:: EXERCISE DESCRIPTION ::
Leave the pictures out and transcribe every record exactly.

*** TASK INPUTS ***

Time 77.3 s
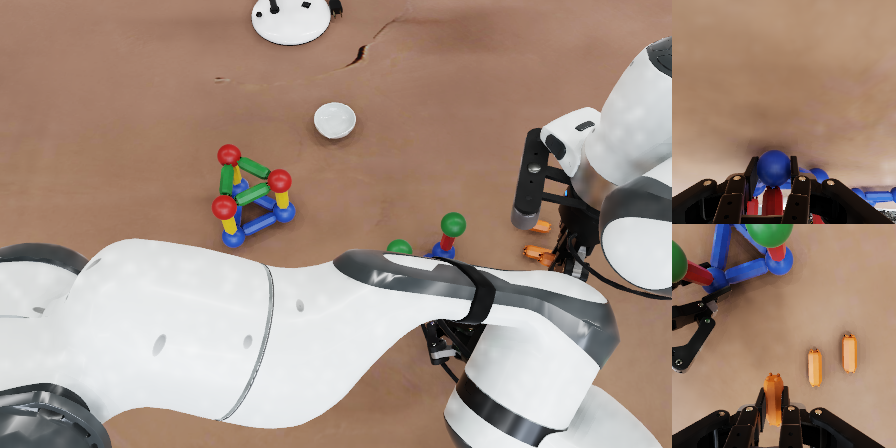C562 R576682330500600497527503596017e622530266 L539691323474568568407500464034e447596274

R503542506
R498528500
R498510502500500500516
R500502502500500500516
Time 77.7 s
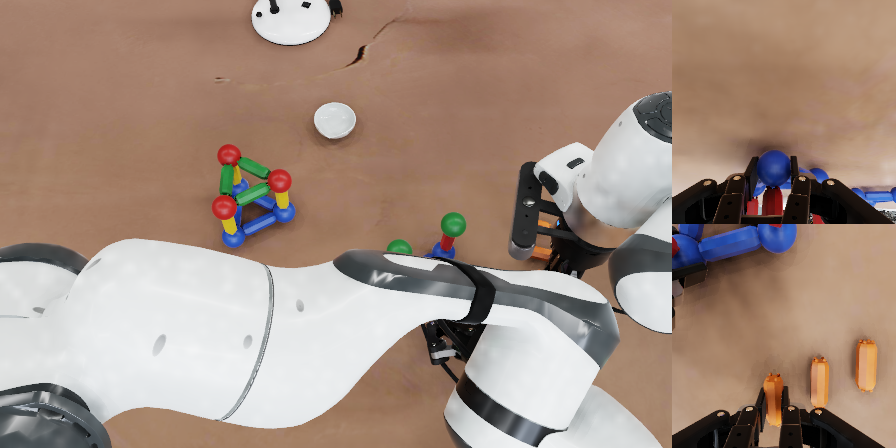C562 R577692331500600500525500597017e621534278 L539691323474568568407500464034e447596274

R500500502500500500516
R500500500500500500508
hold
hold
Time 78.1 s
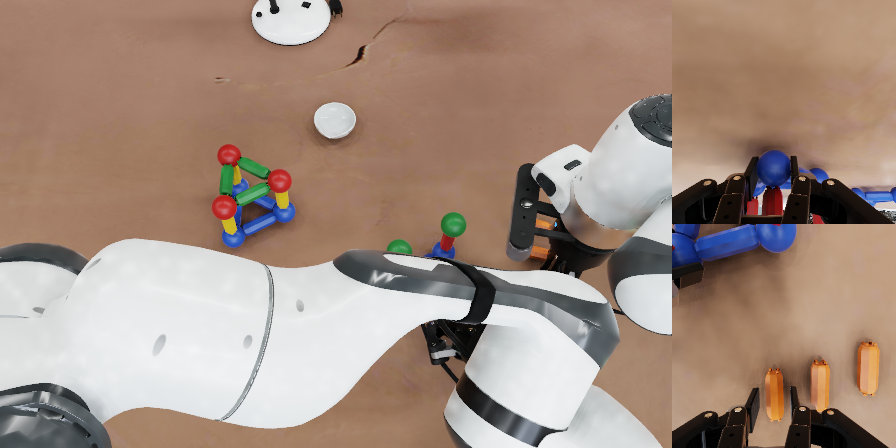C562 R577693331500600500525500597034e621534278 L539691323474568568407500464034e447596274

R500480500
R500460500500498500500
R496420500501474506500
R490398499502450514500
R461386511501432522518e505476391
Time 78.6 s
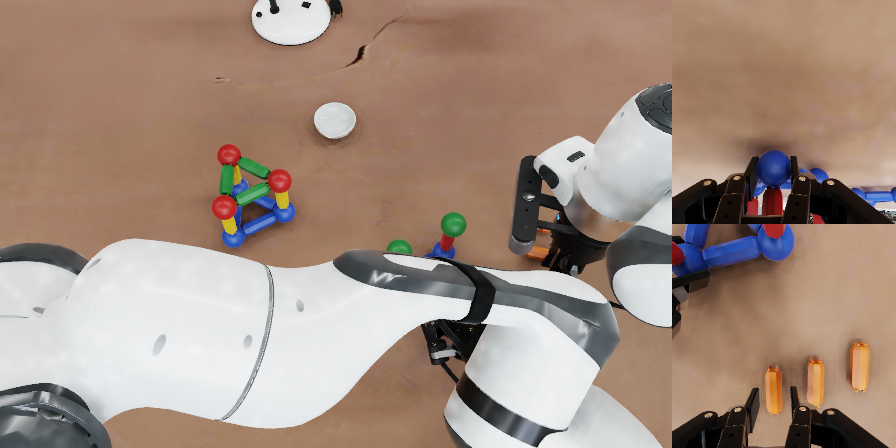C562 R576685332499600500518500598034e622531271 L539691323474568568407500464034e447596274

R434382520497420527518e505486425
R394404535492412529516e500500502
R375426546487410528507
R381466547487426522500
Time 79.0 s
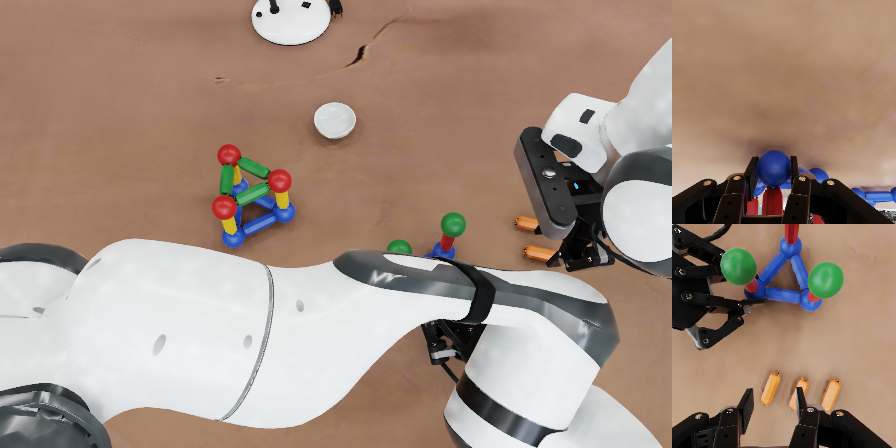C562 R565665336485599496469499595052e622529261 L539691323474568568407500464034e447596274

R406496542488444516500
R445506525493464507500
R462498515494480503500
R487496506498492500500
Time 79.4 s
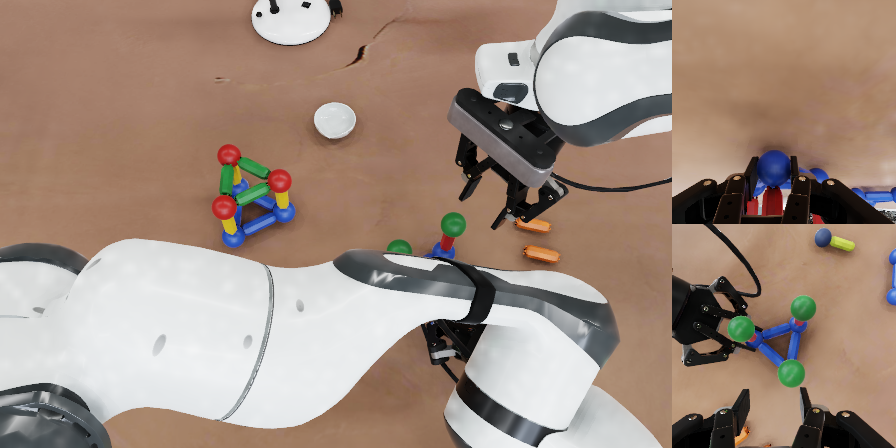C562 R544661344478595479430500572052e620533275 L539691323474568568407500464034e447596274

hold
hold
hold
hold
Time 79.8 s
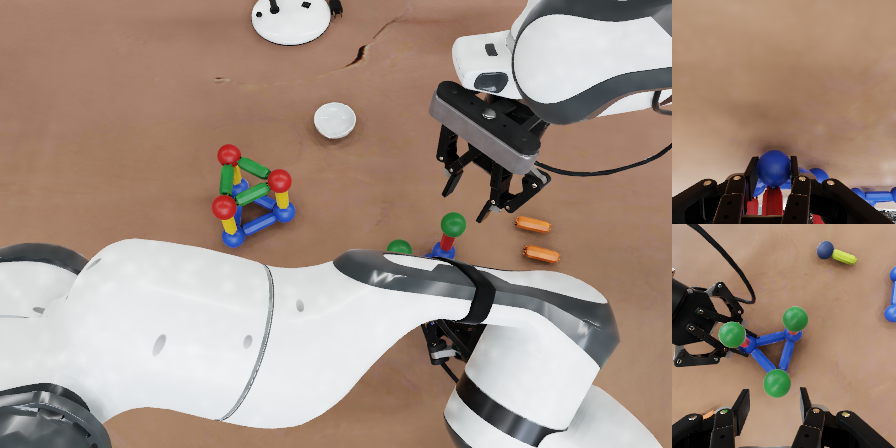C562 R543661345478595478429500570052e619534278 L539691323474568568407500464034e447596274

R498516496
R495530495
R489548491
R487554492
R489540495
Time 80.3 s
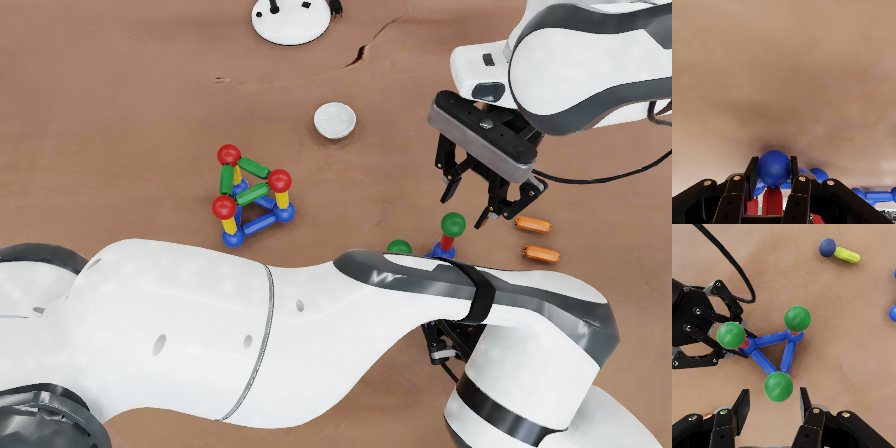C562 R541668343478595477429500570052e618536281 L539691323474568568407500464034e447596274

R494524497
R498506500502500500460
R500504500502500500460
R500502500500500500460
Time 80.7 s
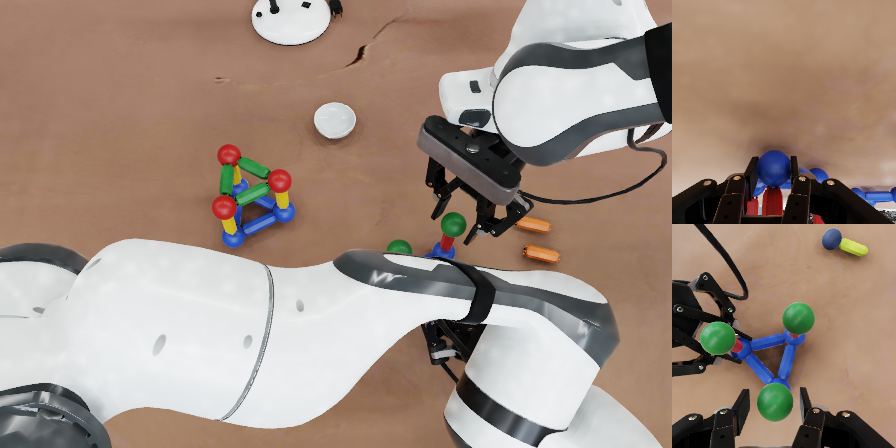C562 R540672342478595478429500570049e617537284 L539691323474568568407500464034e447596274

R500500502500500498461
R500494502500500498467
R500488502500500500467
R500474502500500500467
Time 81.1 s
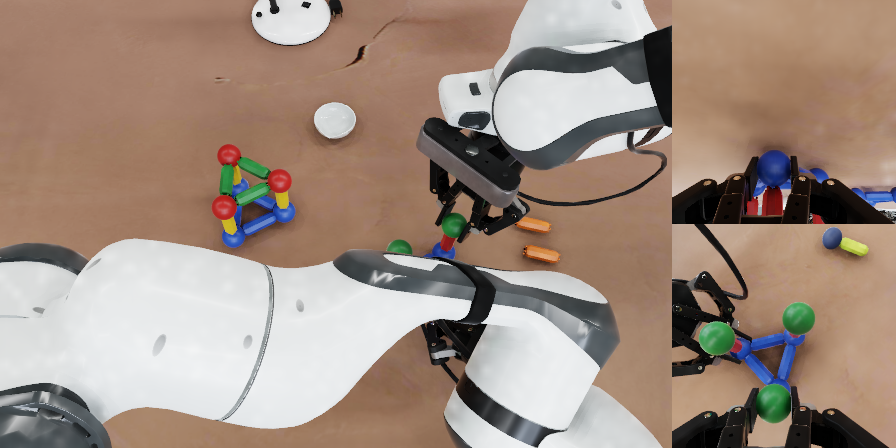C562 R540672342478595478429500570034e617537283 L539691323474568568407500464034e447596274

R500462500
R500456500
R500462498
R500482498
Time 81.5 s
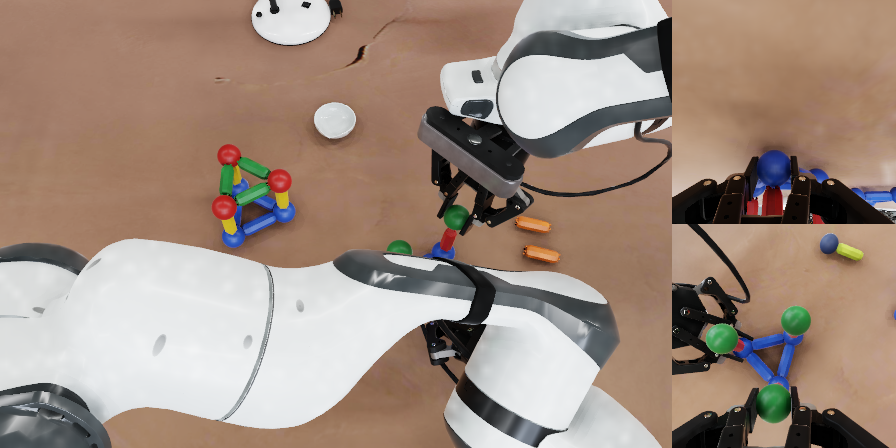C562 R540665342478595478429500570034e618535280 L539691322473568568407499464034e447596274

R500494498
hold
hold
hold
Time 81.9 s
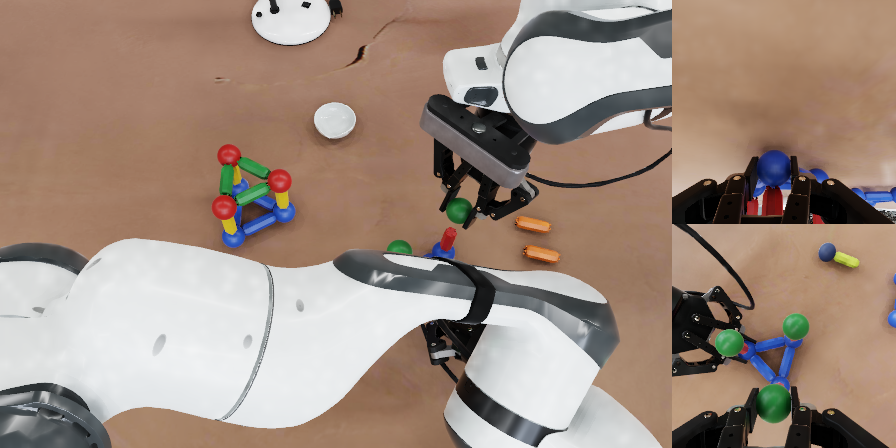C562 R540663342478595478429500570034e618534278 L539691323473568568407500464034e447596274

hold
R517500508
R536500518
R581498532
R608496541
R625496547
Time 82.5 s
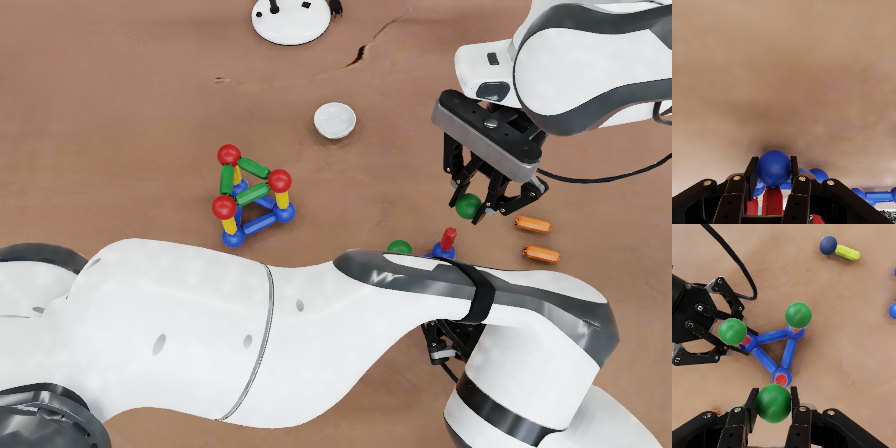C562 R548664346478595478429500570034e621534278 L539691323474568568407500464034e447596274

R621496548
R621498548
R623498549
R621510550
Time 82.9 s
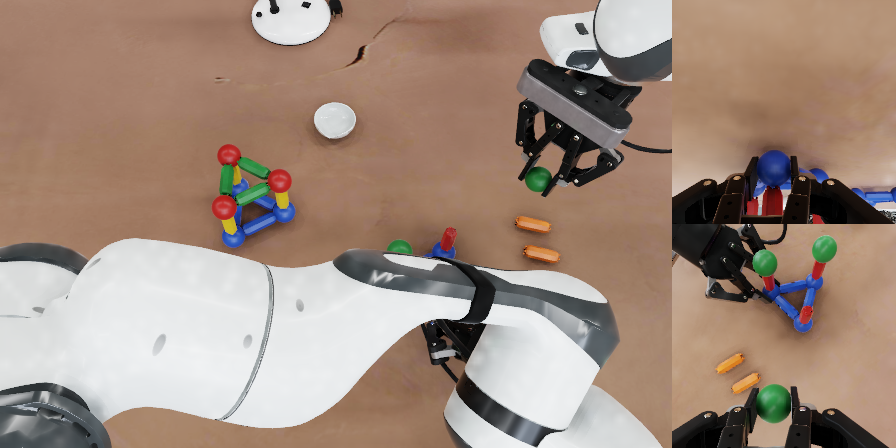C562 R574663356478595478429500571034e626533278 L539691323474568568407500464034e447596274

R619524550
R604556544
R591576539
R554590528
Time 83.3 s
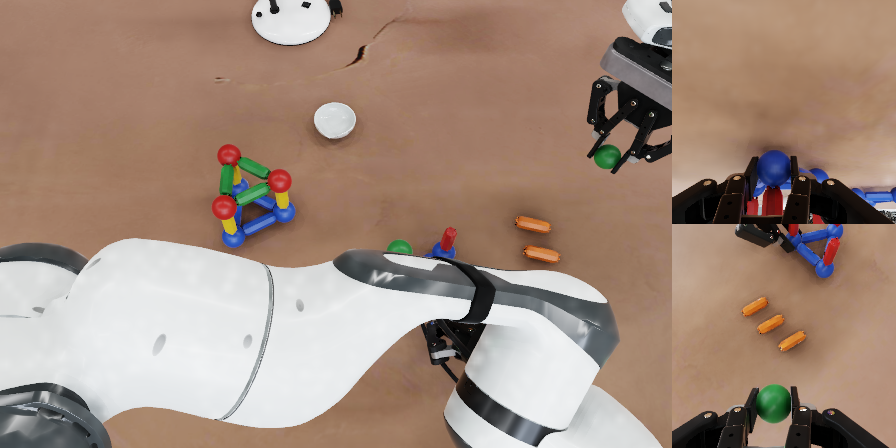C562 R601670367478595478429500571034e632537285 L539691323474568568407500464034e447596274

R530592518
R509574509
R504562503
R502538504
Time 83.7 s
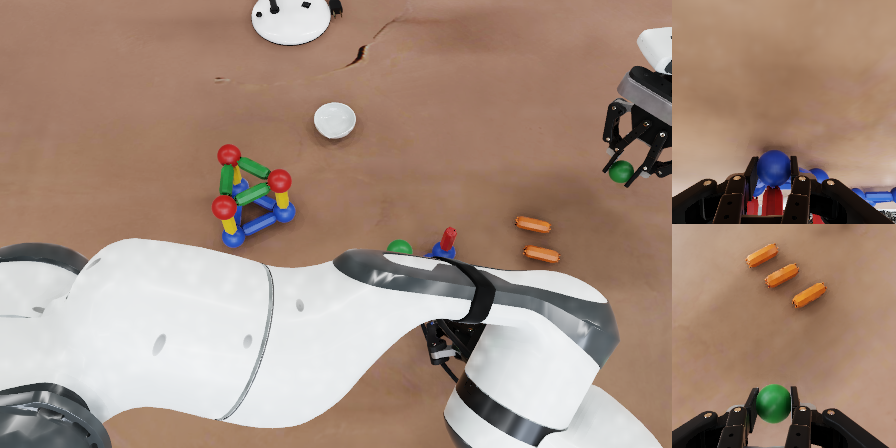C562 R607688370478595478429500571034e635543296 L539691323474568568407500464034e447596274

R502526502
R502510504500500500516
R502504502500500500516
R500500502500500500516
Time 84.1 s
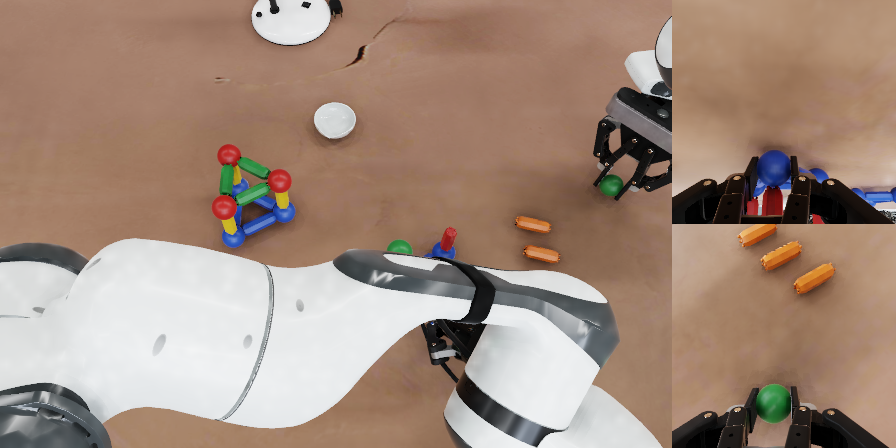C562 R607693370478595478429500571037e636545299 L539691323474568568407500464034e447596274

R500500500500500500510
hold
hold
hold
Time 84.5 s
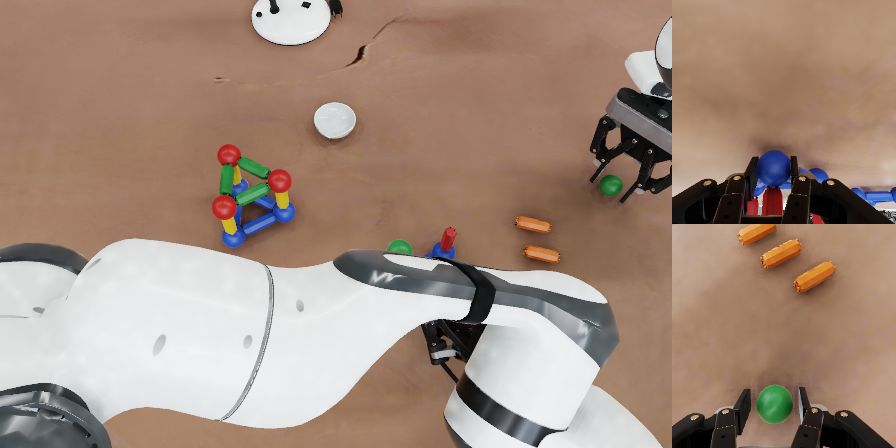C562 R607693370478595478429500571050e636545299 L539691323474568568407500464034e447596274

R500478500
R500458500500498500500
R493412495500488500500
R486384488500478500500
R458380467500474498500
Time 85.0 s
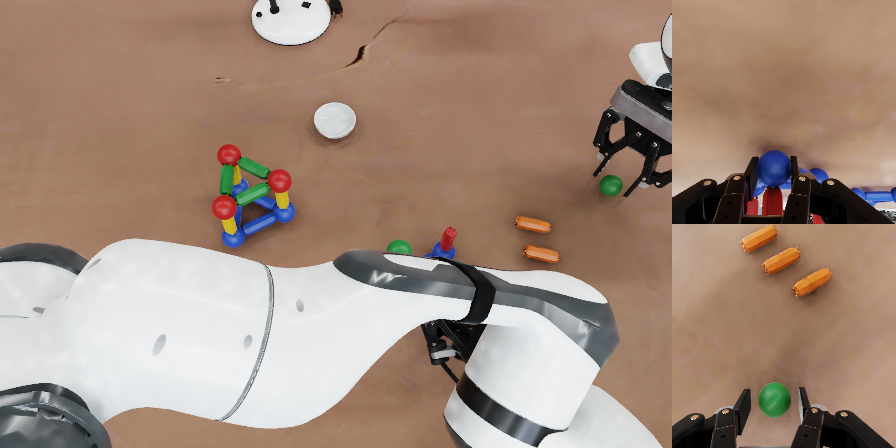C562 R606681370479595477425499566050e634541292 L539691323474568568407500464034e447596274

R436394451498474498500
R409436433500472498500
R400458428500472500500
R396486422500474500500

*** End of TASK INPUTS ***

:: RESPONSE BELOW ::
Time 77.3 s
C562 R576682330500600497527503596017e622530266 L539691323474568568407500464034e447596274

R503542506
R498528500
R498510502500500500516
R500502502500500500516
Time 77.7 s
C562 R577692331500600500525500597017e621534278 L539691323474568568407500464034e447596274

R500500502500500500516
R500500500500500500508
hold
hold
Time 78.1 s
C562 R577693331500600500525500597034e621534278 L539691323474568568407500464034e447596274

R500480500
R500460500500498500500
R496420500501474506500
R490398499502450514500
R461386511501432522518e505476391
Time 78.6 s
C562 R576685332499600500518500598034e622531271 L539691323474568568407500464034e447596274

R434382520497420527518e505486425
R394404535492412529516e500500502
R375426546487410528507
R381466547487426522500
Time 79.0 s
C562 R565665336485599496469499595052e622529261 L539691323474568568407500464034e447596274

R406496542488444516500
R445506525493464507500
R462498515494480503500
R487496506498492500500
Time 79.4 s
C562 R544661344478595479430500572052e620533275 L539691323474568568407500464034e447596274

hold
hold
hold
hold
Time 79.8 s
C562 R543661345478595478429500570052e619534278 L539691323474568568407500464034e447596274

R498516496
R495530495
R489548491
R487554492
R489540495
Time 80.3 s
C562 R541668343478595477429500570052e618536281 L539691323474568568407500464034e447596274

R494524497
R498506500502500500460
R500504500502500500460
R500502500500500500460
Time 80.7 s
C562 R540672342478595478429500570049e617537284 L539691323474568568407500464034e447596274

R500500502500500498461
R500494502500500498467
R500488502500500500467
R500474502500500500467
Time 81.1 s
C562 R540672342478595478429500570034e617537283 L539691323474568568407500464034e447596274

R500462500
R500456500
R500462498
R500482498
Time 81.5 s
C562 R540665342478595478429500570034e618535280 L539691322473568568407499464034e447596274

R500494498
hold
hold
hold
Time 81.9 s
C562 R540663342478595478429500570034e618534278 L539691323473568568407500464034e447596274

hold
R517500508
R536500518
R581498532
R608496541
R625496547
Time 82.5 s
C562 R548664346478595478429500570034e621534278 L539691323474568568407500464034e447596274

R621496548
R621498548
R623498549
R621510550
Time 82.9 s
C562 R574663356478595478429500571034e626533278 L539691323474568568407500464034e447596274

R619524550
R604556544
R591576539
R554590528
Time 83.3 s
C562 R601670367478595478429500571034e632537285 L539691323474568568407500464034e447596274

R530592518
R509574509
R504562503
R502538504
Time 83.7 s
C562 R607688370478595478429500571034e635543296 L539691323474568568407500464034e447596274

R502526502
R502510504500500500516
R502504502500500500516
R500500502500500500516
Time 84.1 s
C562 R607693370478595478429500571037e636545299 L539691323474568568407500464034e447596274

R500500500500500500510
hold
hold
hold
Time 84.5 s
C562 R607693370478595478429500571050e636545299 L539691323474568568407500464034e447596274

R500478500
R500458500500498500500
R493412495500488500500
R486384488500478500500
R458380467500474498500
Time 85.0 s
C562 R606681370479595477425499566050e634541292 L539691323474568568407500464034e447596274

R436394451498474498500
R409436433500472498500
R400458428500472500500
R396486422500474500500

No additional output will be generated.